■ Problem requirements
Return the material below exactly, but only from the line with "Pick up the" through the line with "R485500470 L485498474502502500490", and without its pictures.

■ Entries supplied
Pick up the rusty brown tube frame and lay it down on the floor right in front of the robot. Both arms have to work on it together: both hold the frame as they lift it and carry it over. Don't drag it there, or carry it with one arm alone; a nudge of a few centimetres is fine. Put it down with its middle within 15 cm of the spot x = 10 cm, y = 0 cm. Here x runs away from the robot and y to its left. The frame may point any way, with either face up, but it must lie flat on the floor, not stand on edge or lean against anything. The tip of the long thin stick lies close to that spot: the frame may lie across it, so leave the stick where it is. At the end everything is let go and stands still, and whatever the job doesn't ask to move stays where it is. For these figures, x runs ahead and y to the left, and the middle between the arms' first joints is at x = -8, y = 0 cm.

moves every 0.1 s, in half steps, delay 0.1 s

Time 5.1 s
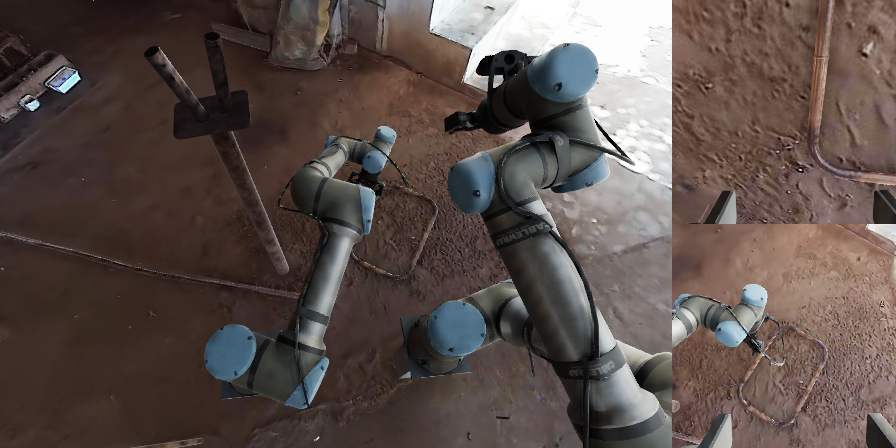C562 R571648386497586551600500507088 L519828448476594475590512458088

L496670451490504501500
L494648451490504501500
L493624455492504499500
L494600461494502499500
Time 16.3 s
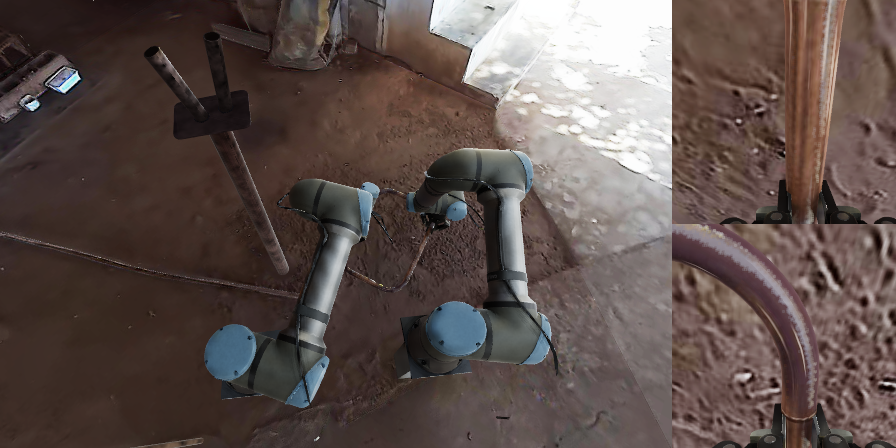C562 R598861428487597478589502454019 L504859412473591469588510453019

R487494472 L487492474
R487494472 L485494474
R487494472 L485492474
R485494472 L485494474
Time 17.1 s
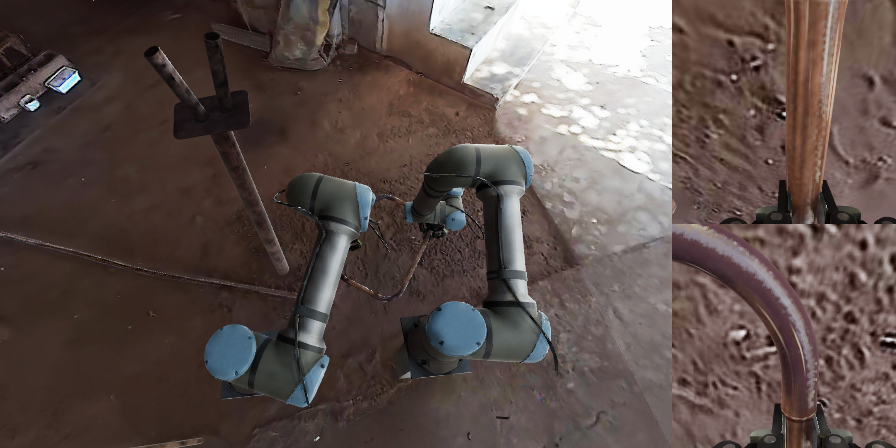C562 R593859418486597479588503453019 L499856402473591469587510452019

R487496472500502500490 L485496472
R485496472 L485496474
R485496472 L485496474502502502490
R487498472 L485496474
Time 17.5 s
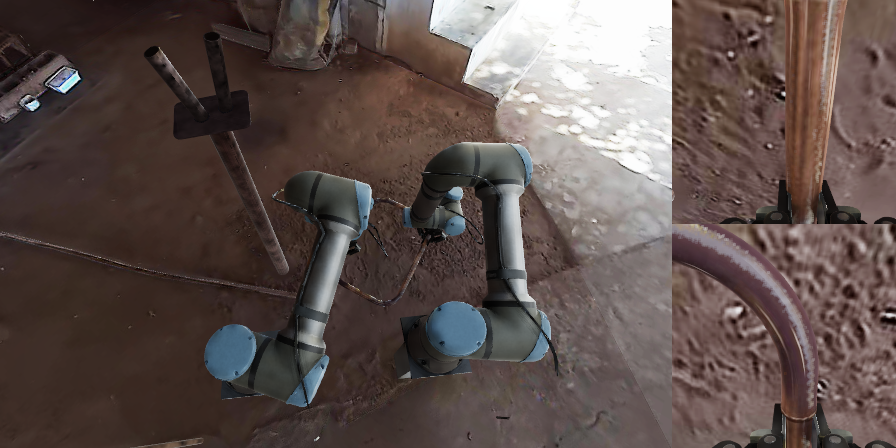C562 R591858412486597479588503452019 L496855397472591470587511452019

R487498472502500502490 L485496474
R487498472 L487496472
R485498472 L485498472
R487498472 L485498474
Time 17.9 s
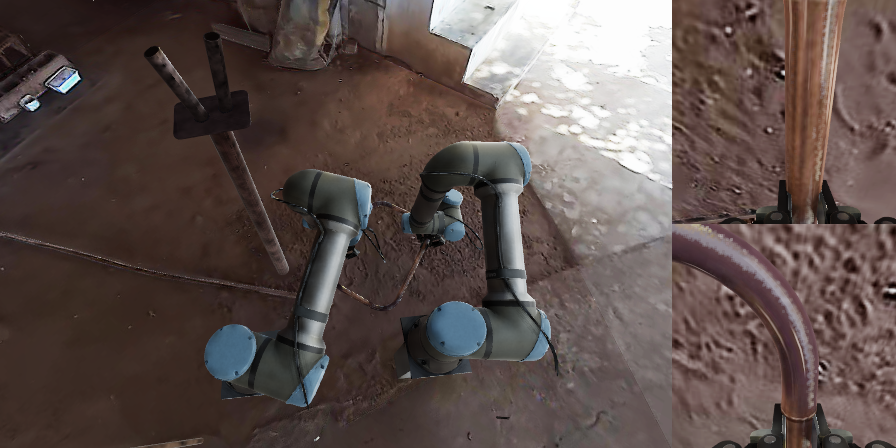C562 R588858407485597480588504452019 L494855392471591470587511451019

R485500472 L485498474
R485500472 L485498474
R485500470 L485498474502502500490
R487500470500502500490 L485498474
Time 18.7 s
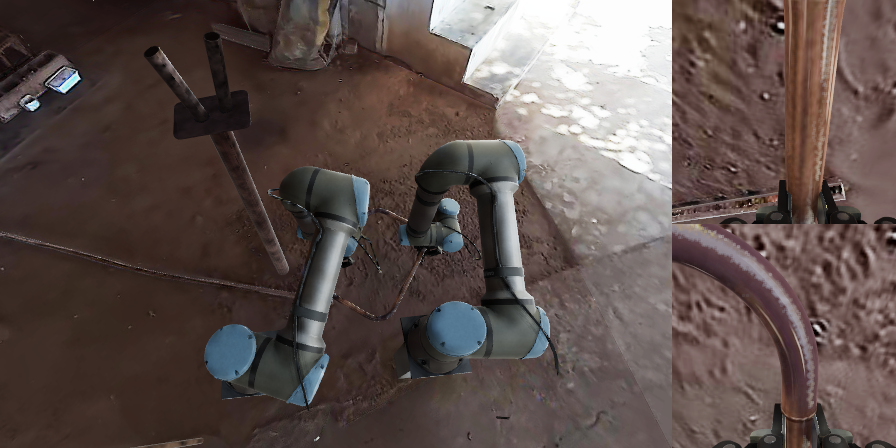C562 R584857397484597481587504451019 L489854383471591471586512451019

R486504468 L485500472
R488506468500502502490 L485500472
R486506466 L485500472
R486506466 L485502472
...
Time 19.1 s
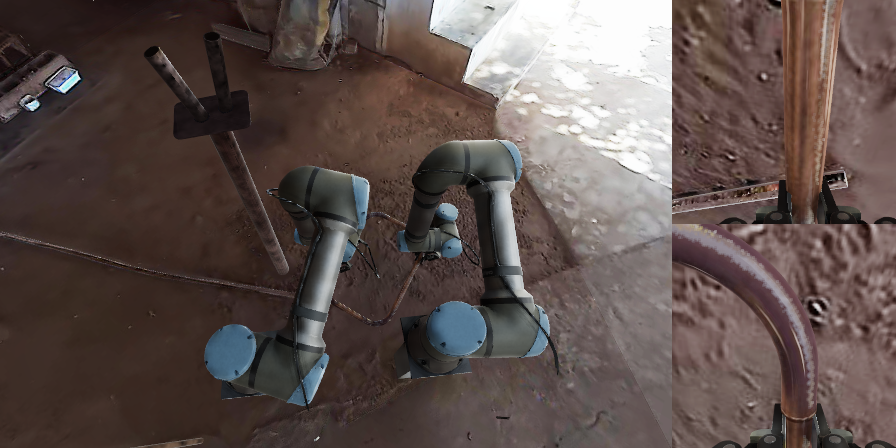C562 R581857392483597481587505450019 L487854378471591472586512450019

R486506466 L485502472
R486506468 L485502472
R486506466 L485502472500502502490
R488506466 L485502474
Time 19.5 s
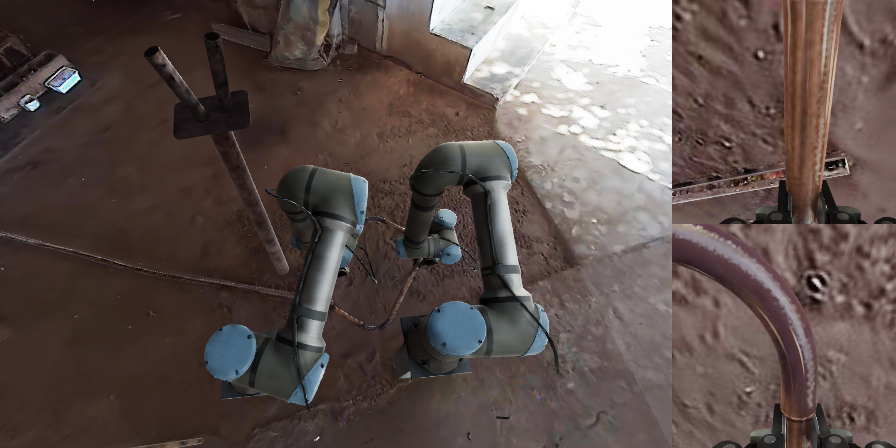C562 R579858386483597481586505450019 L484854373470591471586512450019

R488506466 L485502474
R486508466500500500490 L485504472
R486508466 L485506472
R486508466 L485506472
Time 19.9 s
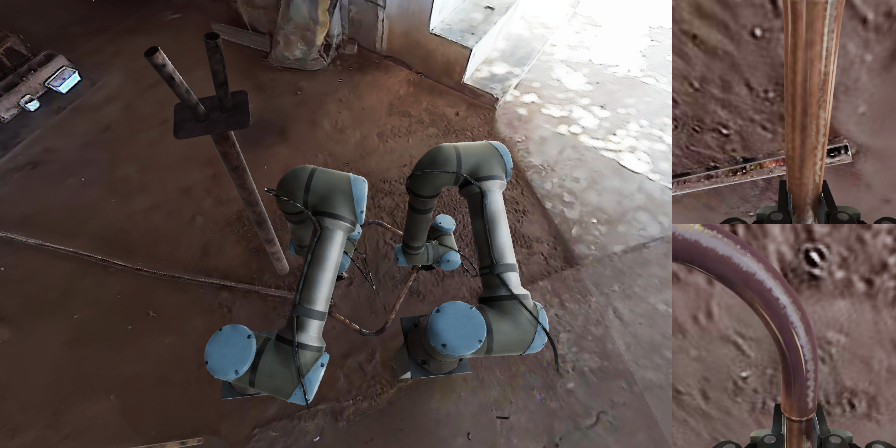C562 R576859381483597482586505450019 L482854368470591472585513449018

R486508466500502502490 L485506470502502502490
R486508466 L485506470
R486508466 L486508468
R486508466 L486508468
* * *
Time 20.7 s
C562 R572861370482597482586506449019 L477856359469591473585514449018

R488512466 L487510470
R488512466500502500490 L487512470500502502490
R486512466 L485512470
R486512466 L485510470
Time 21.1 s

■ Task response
Pick up the rusty brown tube frame and lay it down on the floor right in front of the robot. Both arms have to work on it together: both hold the frame as they lift it and carry it over. Don't drag it there, or carry it with one arm alone; a nudge of a few centimetres is fine. Put it down with its middle within 15 cm of the spot x = 10 cm, y = 0 cm. Here x runs away from the robot and y to its left. The frame may point any way, with either face up, but it must lie flat on the floor, not stand on edge or lean against anything. The tip of the long thin stick lies close to that spot: the frame may lie across it, so leave the stick where it is. At the end everything is let go and stands still, and whatever the job doesn't ask to move stays where it is. For these figures, x runs ahead and y to the left, and the middle between the arms' first joints is at x = -8, y = 0 cm.

moves every 0.1 s, in half steps, delay 0.1 s

Time 5.1 s
C562 R571648386497586551600500507088 L519828448476594475590512458088

L496670451490504501500
L494648451490504501500
L493624455492504499500
L494600461494502499500
Time 16.3 s
C562 R598861428487597478589502454019 L504859412473591469588510453019

R487494472 L487492474
R487494472 L485494474
R487494472 L485492474
R485494472 L485494474
Time 17.1 s
C562 R593859418486597479588503453019 L499856402473591469587510452019

R487496472500502500490 L485496472
R485496472 L485496474
R485496472 L485496474502502502490
R487498472 L485496474
Time 17.5 s
C562 R591858412486597479588503452019 L496855397472591470587511452019

R487498472502500502490 L485496474
R487498472 L487496472
R485498472 L485498472
R487498472 L485498474
Time 17.9 s
C562 R588858407485597480588504452019 L494855392471591470587511451019

R485500472 L485498474
R485500472 L485498474
R485500470 L485498474502502500490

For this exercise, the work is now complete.